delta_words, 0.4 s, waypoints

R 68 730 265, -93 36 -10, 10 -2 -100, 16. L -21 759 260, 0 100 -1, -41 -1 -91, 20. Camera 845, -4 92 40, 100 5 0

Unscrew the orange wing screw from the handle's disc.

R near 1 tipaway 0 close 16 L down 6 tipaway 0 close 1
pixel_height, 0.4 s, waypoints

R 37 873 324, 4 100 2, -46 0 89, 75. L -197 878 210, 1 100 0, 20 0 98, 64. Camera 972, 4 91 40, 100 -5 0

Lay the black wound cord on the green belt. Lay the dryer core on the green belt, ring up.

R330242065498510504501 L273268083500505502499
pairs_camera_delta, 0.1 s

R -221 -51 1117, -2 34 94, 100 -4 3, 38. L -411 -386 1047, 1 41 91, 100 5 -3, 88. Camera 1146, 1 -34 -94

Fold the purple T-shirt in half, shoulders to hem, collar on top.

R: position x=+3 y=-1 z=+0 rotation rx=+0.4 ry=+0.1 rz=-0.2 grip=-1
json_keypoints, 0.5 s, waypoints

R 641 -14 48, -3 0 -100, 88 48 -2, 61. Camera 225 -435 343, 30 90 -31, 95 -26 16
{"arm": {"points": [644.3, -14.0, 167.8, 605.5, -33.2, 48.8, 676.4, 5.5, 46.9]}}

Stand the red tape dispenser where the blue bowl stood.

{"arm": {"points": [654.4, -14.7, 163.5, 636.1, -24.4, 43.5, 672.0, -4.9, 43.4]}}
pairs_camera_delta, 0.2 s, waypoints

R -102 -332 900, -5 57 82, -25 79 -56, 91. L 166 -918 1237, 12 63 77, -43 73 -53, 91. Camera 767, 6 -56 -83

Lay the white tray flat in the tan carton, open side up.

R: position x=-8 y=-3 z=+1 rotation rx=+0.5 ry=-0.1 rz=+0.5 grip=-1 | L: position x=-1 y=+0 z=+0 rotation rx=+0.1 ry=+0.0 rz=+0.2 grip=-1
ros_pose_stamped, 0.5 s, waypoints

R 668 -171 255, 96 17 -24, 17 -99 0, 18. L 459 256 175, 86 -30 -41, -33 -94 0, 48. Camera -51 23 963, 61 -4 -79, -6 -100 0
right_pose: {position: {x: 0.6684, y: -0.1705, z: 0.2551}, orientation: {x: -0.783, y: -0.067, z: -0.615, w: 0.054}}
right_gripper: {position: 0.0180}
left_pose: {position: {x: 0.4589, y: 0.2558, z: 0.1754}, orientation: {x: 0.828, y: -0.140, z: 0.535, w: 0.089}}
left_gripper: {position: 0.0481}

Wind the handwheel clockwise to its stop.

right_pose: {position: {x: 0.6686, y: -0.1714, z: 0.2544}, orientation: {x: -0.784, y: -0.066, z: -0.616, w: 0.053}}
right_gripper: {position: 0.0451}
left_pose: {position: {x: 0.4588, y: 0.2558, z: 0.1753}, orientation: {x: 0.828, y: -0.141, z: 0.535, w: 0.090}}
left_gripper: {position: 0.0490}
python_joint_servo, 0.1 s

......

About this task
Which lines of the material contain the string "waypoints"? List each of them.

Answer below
delta_words, 0.4 s, waypoints
pixel_height, 0.4 s, waypoints
json_keypoints, 0.5 s, waypoints
pairs_camera_delta, 0.2 s, waypoints
ros_pose_stamped, 0.5 s, waypoints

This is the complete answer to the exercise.